Our ultimate goal is to help physicians and patients by providing more accurate and multi-parametric information about diseases that can help:
to detect pathologies at their early stages of development
to more accurately locate the diseased tissue
to better plan for individualized therapy
to monitor the outcome of the therapeutic procedures
These developments will serve to improve the diagnosis and treatment guidance of high impact diseases, such as cancer.
Almost every project in the lab utilizes ultrasound imaging. Ultrasound imaging (aka sonography) is the most-widely available medical imaging modality in clinical practice due to its notable advantages, including using non-ionizing energy, providing real-time information, portability, and low cost. However, it is limited to imaging tissue morphology and structure, without any functional, cellular, or molecular information. That is why our lab explores a newly born modality known as "Photoacoustic Imaging". Photoacoustic imaging utilizes lasers to complement ultrasound imaging, providing functional and molecular information to the morphological images obtained from ultrasound.

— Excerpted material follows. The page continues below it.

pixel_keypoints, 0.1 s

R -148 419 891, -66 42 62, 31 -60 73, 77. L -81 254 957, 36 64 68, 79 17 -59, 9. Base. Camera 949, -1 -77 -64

Our research team works closely with the School of Medicine. This collaboration has helped us to better identify the real clinical needs and direct our efforts to overcome clinical limitations. We are closely working with several industry-leading imaging companies, such as Verasonics and Siemens, to implement our technologies on existing clinical devices. We believe this could be a key to enable faster clinical translation of the developed methods.